No bairro Luís Cabral, à entrada da cidade de Maputo, além do intenso fumo negro das barricadas e destruição visível ao início da manhã, vários armazéns foram vandalizados enquanto populares a carregam, à cabeça e com carrinhos de mão, todo o tipo de produtos.
Arroz, bolachas, leite, mas também estantes de madeira, pneus novos e cadeiras, tudo é aproveitado e várias populares voltam depois ao local para tentar levar o que podem, perante o forte aparato policial, que tenta dispersar, sem sucesso até ao momento.
"Estão a tirar arroz, outras cenas. Mas eu não cheguei lá dentro", relata Michael, popular que carrega ele próprio mercadoria, enquanto outros atiram logo de seguida: "Isto já não é Venâncio [Mondlane, candidato presidencial que não reconhece os resultados eleitorais], isto é fome".
Ao lado das portagens de Maputo, militares e polícia assistem à passagem de populares a carregarem todo o tipo de mercadoria, enquanto o fumo continua a sair dos armazéns e das barricadas montadas na área, mas pouco podem fazer face ao enorme número de populares que sai da zona com produtos, a pé, de carro e até carregando em motorizadas.
Noutras zonas da periferia da capital é possível verificar lojas e outros estabelecimentos comerciais vandalizados e saqueados, viaturas incendiadas e destruição pelas ruas, o mesmo acontecendo no vizinho município da Matola, em bares, supermercados, salões de cabeleireiros ou farmácias.
A polícia moçambicana registou 236 "atos de violência grave" em 24 horas, na contestação aos resultados eleitorais, incluindo ataques a esquadras e cadeias, que provocaram 21 mortos, anunciou na terça-feira à noite o ministro do Interior, garantindo o reforço imediato da segurança.
"Ninguém pode chamar, nem considerar, estes atos criminosos de manifestações pacíficas", afirmou esta noite o ministro Pascoal Ronda, em conferência de imprensa em Maputo, num momento de caos generalizado no país, com barricadas, saques, vandalizações e ataques diversos, um dia depois do anúncio dos resultados finais das eleições gerais de 09 de outubro.

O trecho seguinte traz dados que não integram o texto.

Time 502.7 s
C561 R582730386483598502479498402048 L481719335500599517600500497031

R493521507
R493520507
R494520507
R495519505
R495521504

O governante revelou que entre essas 236 ocorrências nas últimas 24 horas "em todo o território", incluem-se 25 viaturas incendiadas, duas das quais da Polícia da República de Moçambique (PRM), 11 subunidades policiais e um estabelecimento penitenciário "atacados e vandalizados, de onde foram retirados 86 reclusos", quatro portagens incendiadas, três unidades sanitárias vandalizadas, um armazém central de medicamentos incendiado e vandalizado e dez sedes do partido Frelimo incendiadas.
"Tiveram como consequências 21 óbitos, dos quais dois membros da PRM, 25 feridos, sendo 13 civis e 12 membros da PRM", acrescentou Pascoal Ronda, dando conta que 78 pessoas foram detidas e que a polícia está a investigar os autores morais e materiais destes crimes, que representam um momento "difícil" e "nefasto".
"Diante da gravidade dos eventos registados, o Governo de Moçambique determinou o reforço imediato de medidas de segurança em todo o território nacional e as Forças de Defesa e Segurança [FDS] vão intensificar a presença em pontos estratégicos e críticos", avançou ainda Pascoal Ronda.
O Conselho Constitucional de Moçambique proclamou na tarde de segunda-feira Daniel Chapo, candidato apoiado pela Frente de Libertação de Moçambique (Frelimo, no poder), como vencedor da eleição a Presidente da República, com 65,17% dos votos, sucedendo no cargo a Filipe Nyusi, bem como a vitória da Frelimo, que manteve a maioria parlamentar, nas eleições gerais de 09 de outubro.
Este anúncio provocou o caos em todo o país, com manifestantes pró-Venâncio Mondlane - que segundo o Conselho Constitucional obteve apenas 24% dos votos - nas ruas, barricadas, pilhagens e confrontos com a polícia, que tem vindo a realizar disparos para tentar a desmobilização.